Urku Abstractly / One Wall Project / Urban Nation Berlin

A fresh face at Urban Nation, the abstract muralist URKU has just completed the façade across the train tracks from the museum on Bulowstrasse.

Urku. One Wall Project. Urban Nation Berlin. September 2020. (photo © Nika Kramer)

Originally from Quito, Ecuador, Urku says he began his true immersion into graffiti and street art when he lived in Sydney, Australia and he hooked up with the Higher Ground crew. His first attempts were painting in abandoned places, he tells us, but the big scale walls really caught his attention.

Urku. One Wall Project. Urban Nation Berlin. September 2020. (photo © Nika Kramer)

Living in Berlin since 2015, Urku brought his girlfriend, Gamze Yalçın who is also an artist in Berlin, along for this installation on the busy thoroughfare full of noise and distractions.  He says his style has evolved more into abstraction today and he likes to think his art as a visual diary – one where he re-interprets his daily visual experiences into abstract compositions.

How did he feel elevated alongside the famous yellow trains of Berlin watching the burners fly by? “Perhaps it would have been very nice to have appreciated the scene while painting the wall with the trains running behind me,” he says, “but the fact is I had to paint all the time and to complete the project. But I was in awe that this was actually happening and seeing the trains with graffiti passing by was very cool.”

Our special thanks to BSA contributor Nika Kramer for these images and to UN.

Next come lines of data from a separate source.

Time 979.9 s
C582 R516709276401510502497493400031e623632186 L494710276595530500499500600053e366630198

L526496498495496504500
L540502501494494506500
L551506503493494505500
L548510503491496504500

Urku. One Wall Project. Urban Nation Berlin. September 2020. (photo © Nika Kramer)
Urku. One Wall Project. Urban Nation Berlin. September 2020. (photo © Nika Kramer)
Urku. One Wall Project. Urban Nation Berlin. September 2020. (photo © Nika Kramer)
Urku. One Wall Project. Urban Nation Berlin. September 2020. (photo © Nika Kramer)
Urku. One Wall Project. Urban Nation Berlin. September 2020. (photo © Nika Kramer)
Urku. One Wall Project. Urban Nation Berlin. September 2020. (photo © Nika Kramer)
Urku. One Wall Project. Urban Nation Berlin. September 2020. (photo © Nika Kramer)
Urku. One Wall Project. Urban Nation Berlin. September 2020. (photo © Nika Kramer)
Urku. One Wall Project. Urban Nation Berlin. September 2020. (photo © Nika Kramer)
Urku. One Wall Project. Urban Nation Berlin. September 2020. (photo © Nika Kramer)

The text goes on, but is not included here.